There are multiple causes for this error, some of which are outlined below, along with possible troubleshooting steps and solutions.

  1. One common cause of these errors is network availability.  Low bandwidth or unstable connectivity can the ability of DRA to communicate with other computers, including domain controllers.  A basic test to help troubleshoot network availability issues is Microsoft's Ping command.
    1. Use the Ping command to verify the response time between the DRA server and several domain controllers.  If the response time is high (greater than 100ms) or if Ping statistics reports high packet loss, the cause of the error is likely network related.
  2. Another possible cause could be congestion on the DRA server. When this occurs, the McsAdminSvc process consistently utilizes a high percentage of CPU time and of memory resources.  To confirm this as the cause, please refer to the following troubleshooting steps:
    1. Utilize Performance Logs and Alerts to monitor the Processor, Thread Count and Memory performance objects used by the McsAdminSvc process.  Task Manager can be used for rough monitoring of resource utilization, as well.

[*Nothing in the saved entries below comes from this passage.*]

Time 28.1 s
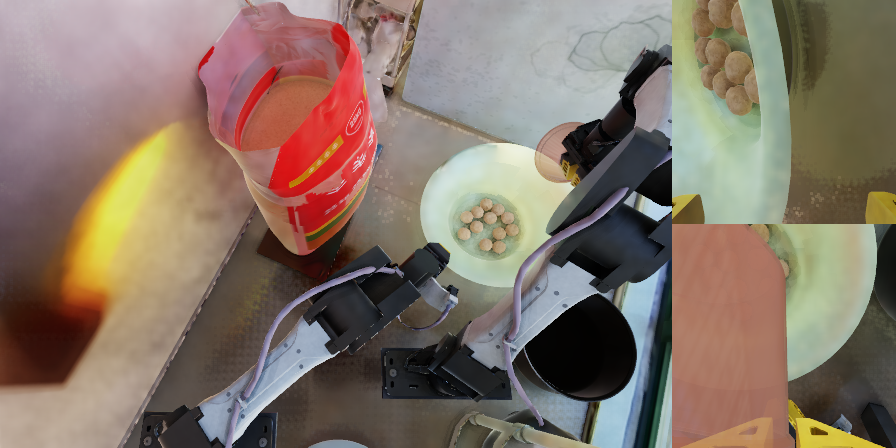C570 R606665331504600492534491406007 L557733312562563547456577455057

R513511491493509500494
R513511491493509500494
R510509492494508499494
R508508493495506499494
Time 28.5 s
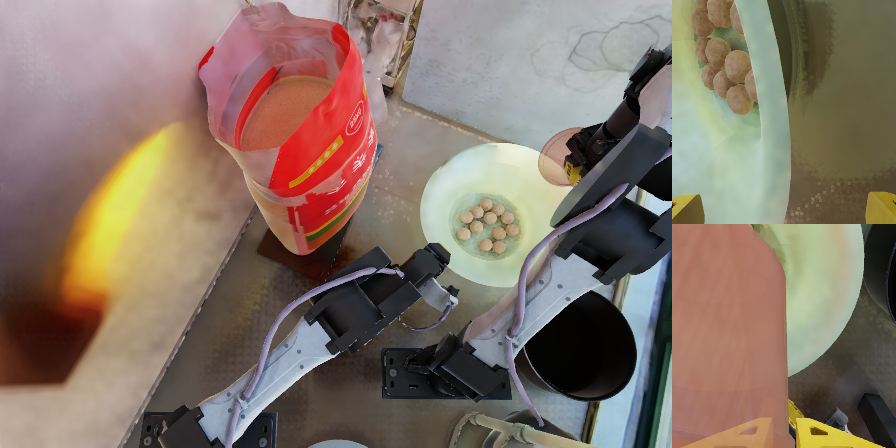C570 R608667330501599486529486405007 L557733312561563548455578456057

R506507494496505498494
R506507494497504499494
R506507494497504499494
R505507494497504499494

    2. The LockDiagnostic utility, in the C:\Program Files\Netiq\DRA directory by default, displays statistics pertaining to the read and write locks currently in progress with and awaiting processing by the McsAdminSvc process.  Clicking the Get Lock Diagnostics button will displays the number of clients with read and write requests open to the specified DRA server.  If more than 20 readers or writers waiting in the RW Lock Diagnostics... section, this is an indication that the DRA server is congested and is unable to process all of the requests in a timely manner.  Finally, Clicking the Get APJS Diagnostics button will display the status of scheduled jobs initiated by DRA, such as the cache refreshes, last logon statistic collection, and resource connections.

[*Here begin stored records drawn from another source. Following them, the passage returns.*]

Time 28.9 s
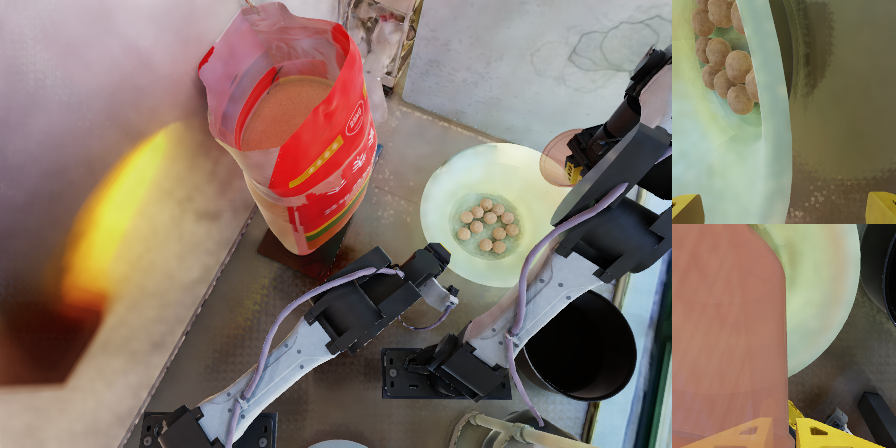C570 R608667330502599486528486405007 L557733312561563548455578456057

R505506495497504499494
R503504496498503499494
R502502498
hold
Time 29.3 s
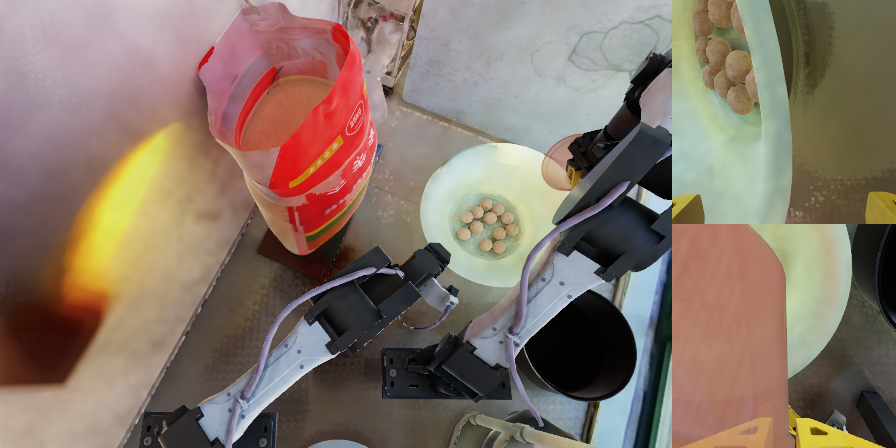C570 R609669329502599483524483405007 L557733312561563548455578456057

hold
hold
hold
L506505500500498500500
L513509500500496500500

  3. Customizations, such as Custom views, scripts, pre- and post-task triggers and DRA policies, can contribute to poor DRA server performance, as well.  In DRA version 6.60, an Application log event (Event ID: 18802) is generated indicate when a customization is causing a given operation to take longer than 20 seconds to complete.  To configure this time to a value other than 20 seconds, the following registry key can be modified accordingly: HKLM\Mission Critical Software\OnePoint\Administration\Data\Modules\Policy\AppLogWarningTimer
  4. Customizations to the DRA MMC or Web Console involving enumeration of lists containing non-cached properties will cause performance problems.  When this occurs, the Administration server component must read any non-cached property from the domain controller for every account in the list.